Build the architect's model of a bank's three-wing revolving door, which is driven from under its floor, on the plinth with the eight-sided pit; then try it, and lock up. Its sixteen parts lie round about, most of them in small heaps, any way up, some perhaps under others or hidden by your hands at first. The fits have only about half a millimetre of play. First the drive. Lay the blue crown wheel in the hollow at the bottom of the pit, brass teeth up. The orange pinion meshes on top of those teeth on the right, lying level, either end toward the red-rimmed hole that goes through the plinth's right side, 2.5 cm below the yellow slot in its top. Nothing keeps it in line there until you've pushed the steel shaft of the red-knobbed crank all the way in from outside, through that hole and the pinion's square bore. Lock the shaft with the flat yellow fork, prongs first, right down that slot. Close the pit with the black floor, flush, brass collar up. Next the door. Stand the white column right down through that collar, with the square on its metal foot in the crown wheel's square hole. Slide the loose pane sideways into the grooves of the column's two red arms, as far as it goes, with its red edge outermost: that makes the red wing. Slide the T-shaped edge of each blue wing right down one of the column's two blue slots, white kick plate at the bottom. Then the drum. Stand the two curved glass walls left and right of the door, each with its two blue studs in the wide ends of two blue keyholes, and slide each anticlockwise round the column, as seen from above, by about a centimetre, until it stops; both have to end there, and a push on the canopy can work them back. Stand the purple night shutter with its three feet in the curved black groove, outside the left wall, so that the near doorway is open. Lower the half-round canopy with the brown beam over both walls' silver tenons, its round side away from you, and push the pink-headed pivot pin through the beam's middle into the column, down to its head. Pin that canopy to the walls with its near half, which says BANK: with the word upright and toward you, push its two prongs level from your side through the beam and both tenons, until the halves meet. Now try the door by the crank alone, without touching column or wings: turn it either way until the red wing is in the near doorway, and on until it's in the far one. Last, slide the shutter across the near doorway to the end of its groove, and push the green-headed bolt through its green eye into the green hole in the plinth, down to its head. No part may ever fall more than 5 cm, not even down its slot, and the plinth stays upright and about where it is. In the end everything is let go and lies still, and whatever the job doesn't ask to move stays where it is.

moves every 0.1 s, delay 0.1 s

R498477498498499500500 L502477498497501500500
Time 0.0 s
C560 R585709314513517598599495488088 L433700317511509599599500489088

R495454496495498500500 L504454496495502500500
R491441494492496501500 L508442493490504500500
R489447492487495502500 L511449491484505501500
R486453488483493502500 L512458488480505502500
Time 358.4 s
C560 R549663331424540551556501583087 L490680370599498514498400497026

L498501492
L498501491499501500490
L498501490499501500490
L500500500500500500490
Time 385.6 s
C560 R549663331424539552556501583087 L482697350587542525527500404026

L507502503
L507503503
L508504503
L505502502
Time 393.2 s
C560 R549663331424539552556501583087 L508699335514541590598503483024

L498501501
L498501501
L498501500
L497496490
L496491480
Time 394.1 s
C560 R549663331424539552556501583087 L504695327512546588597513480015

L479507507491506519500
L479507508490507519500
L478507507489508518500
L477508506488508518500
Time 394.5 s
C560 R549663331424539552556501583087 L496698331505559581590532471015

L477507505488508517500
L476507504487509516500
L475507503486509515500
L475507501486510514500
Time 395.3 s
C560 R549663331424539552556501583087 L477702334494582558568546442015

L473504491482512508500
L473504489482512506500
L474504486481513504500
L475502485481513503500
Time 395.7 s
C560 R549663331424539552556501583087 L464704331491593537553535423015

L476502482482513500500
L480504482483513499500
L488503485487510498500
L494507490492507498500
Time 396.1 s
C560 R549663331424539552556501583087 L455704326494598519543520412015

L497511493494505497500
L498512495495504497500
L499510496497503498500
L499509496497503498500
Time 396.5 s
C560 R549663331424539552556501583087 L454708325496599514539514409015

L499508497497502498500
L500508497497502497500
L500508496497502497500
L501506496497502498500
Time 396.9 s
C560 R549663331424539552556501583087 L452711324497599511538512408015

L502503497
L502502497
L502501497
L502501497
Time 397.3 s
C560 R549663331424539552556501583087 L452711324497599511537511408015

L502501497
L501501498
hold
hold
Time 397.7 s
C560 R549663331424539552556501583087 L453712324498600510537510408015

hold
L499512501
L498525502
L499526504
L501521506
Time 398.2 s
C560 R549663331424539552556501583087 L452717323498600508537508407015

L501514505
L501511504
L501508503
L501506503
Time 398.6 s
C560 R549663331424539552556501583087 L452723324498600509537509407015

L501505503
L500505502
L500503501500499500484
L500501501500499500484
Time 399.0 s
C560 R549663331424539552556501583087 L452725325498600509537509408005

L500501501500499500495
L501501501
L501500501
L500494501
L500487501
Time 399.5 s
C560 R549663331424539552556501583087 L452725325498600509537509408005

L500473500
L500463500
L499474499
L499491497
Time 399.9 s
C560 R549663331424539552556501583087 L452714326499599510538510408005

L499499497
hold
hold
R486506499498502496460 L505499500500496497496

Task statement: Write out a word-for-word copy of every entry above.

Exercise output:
Build the architect's model of a bank's three-wing revolving door, which is driven from under its floor, on the plinth with the eight-sided pit; then try it, and lock up. Its sixteen parts lie round about, most of them in small heaps, any way up, some perhaps under others or hidden by your hands at first. The fits have only about half a millimetre of play. First the drive. Lay the blue crown wheel in the hollow at the bottom of the pit, brass teeth up. The orange pinion meshes on top of those teeth on the right, lying level, either end toward the red-rimmed hole that goes through the plinth's right side, 2.5 cm below the yellow slot in its top. Nothing keeps it in line there until you've pushed the steel shaft of the red-knobbed crank all the way in from outside, through that hole and the pinion's square bore. Lock the shaft with the flat yellow fork, prongs first, right down that slot. Close the pit with the black floor, flush, brass collar up. Next the door. Stand the white column right down through that collar, with the square on its metal foot in the crown wheel's square hole. Slide the loose pane sideways into the grooves of the column's two red arms, as far as it goes, with its red edge outermost: that makes the red wing. Slide the T-shaped edge of each blue wing right down one of the column's two blue slots, white kick plate at the bottom. Then the drum. Stand the two curved glass walls left and right of the door, each with its two blue studs in the wide ends of two blue keyholes, and slide each anticlockwise round the column, as seen from above, by about a centimetre, until it stops; both have to end there, and a push on the canopy can work them back. Stand the purple night shutter with its three feet in the curved black groove, outside the left wall, so that the near doorway is open. Lower the half-round canopy with the brown beam over both walls' silver tenons, its round side away from you, and push the pink-headed pivot pin through the beam's middle into the column, down to its head. Pin that canopy to the walls with its near half, which says BANK: with the word upright and toward you, push its two prongs level from your side through the beam and both tenons, until the halves meet. Now try the door by the crank alone, without touching column or wings: turn it either way until the red wing is in the near doorway, and on until it's in the far one. Last, slide the shutter across the near doorway to the end of its groove, and push the green-headed bolt through its green eye into the green hole in the plinth, down to its head. No part may ever fall more than 5 cm, not even down its slot, and the plinth stays upright and about where it is. In the end everything is let go and lies still, and whatever the job doesn't ask to move stays where it is.

moves every 0.1 s, delay 0.1 s

R498477498498499500500 L502477498497501500500
Time 0.0 s
C560 R585709314513517598599495488088 L433700317511509599599500489088

R495454496495498500500 L504454496495502500500
R491441494492496501500 L508442493490504500500
R489447492487495502500 L511449491484505501500
R486453488483493502500 L512458488480505502500
Time 358.4 s
C560 R549663331424540551556501583087 L490680370599498514498400497026

L498501492
L498501491499501500490
L498501490499501500490
L500500500500500500490
Time 385.6 s
C560 R549663331424539552556501583087 L482697350587542525527500404026

L507502503
L507503503
L508504503
L505502502
Time 393.2 s
C560 R549663331424539552556501583087 L508699335514541590598503483024

L498501501
L498501501
L498501500
L497496490
L496491480
Time 394.1 s
C560 R549663331424539552556501583087 L504695327512546588597513480015

L479507507491506519500
L479507508490507519500
L478507507489508518500
L477508506488508518500
Time 394.5 s
C560 R549663331424539552556501583087 L496698331505559581590532471015

L477507505488508517500
L476507504487509516500
L475507503486509515500
L475507501486510514500
Time 395.3 s
C560 R549663331424539552556501583087 L477702334494582558568546442015

L473504491482512508500
L473504489482512506500
L474504486481513504500
L475502485481513503500
Time 395.7 s
C560 R549663331424539552556501583087 L464704331491593537553535423015

L476502482482513500500
L480504482483513499500
L488503485487510498500
L494507490492507498500
Time 396.1 s
C560 R549663331424539552556501583087 L455704326494598519543520412015

L497511493494505497500
L498512495495504497500
L499510496497503498500
L499509496497503498500
Time 396.5 s
C560 R549663331424539552556501583087 L454708325496599514539514409015

L499508497497502498500
L500508497497502497500
L500508496497502497500
L501506496497502498500
Time 396.9 s
C560 R549663331424539552556501583087 L452711324497599511538512408015

L502503497
L502502497
L502501497
L502501497
Time 397.3 s
C560 R549663331424539552556501583087 L452711324497599511537511408015

L502501497
L501501498
hold
hold
Time 397.7 s
C560 R549663331424539552556501583087 L453712324498600510537510408015

hold
L499512501
L498525502
L499526504
L501521506
Time 398.2 s
C560 R549663331424539552556501583087 L452717323498600508537508407015

L501514505
L501511504
L501508503
L501506503
Time 398.6 s
C560 R549663331424539552556501583087 L452723324498600509537509407015

L501505503
L500505502
L500503501500499500484
L500501501500499500484
Time 399.0 s
C560 R549663331424539552556501583087 L452725325498600509537509408005

L500501501500499500495
L501501501
L501500501
L500494501
L500487501
Time 399.5 s
C560 R549663331424539552556501583087 L452725325498600509537509408005

L500473500
L500463500
L499474499
L499491497
Time 399.9 s
C560 R549663331424539552556501583087 L452714326499599510538510408005

L499499497
hold
hold
R486506499498502496460 L505499500500496497496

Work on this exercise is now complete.